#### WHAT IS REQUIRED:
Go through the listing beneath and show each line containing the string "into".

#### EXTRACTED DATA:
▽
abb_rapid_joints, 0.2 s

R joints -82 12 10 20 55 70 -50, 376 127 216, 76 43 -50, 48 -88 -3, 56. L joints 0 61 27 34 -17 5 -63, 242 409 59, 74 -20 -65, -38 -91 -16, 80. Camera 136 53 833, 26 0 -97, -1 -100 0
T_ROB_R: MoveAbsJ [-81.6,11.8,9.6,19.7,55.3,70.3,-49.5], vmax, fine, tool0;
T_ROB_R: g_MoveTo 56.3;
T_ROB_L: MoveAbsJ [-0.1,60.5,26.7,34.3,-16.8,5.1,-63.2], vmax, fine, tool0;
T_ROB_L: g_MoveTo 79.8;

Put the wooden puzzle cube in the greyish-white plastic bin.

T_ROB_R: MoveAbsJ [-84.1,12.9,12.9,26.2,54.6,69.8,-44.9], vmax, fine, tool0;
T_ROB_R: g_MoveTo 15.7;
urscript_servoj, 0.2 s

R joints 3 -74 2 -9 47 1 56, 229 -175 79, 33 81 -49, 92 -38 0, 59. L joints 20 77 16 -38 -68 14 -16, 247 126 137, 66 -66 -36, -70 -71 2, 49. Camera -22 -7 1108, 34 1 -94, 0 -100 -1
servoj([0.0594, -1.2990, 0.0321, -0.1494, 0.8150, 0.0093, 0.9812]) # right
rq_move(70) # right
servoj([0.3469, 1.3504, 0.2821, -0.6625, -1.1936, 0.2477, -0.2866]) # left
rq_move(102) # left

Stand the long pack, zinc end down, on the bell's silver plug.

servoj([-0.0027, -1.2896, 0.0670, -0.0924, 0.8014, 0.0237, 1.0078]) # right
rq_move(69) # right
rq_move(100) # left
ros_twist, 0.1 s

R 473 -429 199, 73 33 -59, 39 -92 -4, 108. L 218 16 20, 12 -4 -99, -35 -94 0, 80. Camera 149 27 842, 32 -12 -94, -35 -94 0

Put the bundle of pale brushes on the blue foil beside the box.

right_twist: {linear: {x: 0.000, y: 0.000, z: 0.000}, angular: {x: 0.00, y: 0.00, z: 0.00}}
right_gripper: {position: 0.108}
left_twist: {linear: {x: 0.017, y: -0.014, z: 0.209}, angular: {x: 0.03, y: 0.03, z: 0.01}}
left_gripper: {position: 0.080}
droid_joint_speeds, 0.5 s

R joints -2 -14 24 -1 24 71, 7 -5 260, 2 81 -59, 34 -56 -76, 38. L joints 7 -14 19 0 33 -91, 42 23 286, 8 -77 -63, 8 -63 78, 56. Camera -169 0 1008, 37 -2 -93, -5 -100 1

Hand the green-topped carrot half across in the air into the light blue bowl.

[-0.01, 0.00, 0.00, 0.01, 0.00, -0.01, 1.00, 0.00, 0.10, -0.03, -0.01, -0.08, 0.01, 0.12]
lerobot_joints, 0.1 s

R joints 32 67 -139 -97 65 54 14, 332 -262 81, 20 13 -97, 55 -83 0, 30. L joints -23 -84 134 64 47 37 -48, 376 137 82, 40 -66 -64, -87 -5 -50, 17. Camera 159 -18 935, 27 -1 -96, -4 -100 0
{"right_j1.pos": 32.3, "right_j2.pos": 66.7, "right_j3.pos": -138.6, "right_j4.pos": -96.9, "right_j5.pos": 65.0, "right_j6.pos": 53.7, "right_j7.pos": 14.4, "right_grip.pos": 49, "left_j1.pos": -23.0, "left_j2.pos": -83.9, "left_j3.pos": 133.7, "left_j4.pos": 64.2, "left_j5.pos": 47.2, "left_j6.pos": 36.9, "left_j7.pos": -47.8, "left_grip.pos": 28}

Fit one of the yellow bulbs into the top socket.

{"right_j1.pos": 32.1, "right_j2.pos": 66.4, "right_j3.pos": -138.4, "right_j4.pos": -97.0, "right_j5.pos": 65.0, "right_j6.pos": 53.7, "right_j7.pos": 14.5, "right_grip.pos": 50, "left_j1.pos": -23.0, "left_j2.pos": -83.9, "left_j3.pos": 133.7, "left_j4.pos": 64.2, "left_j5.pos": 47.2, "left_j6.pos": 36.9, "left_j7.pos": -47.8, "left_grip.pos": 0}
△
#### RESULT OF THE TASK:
Hand the green-topped carrot half across in the air into the light blue bowl.
Fit one of the yellow bulbs into the top socket.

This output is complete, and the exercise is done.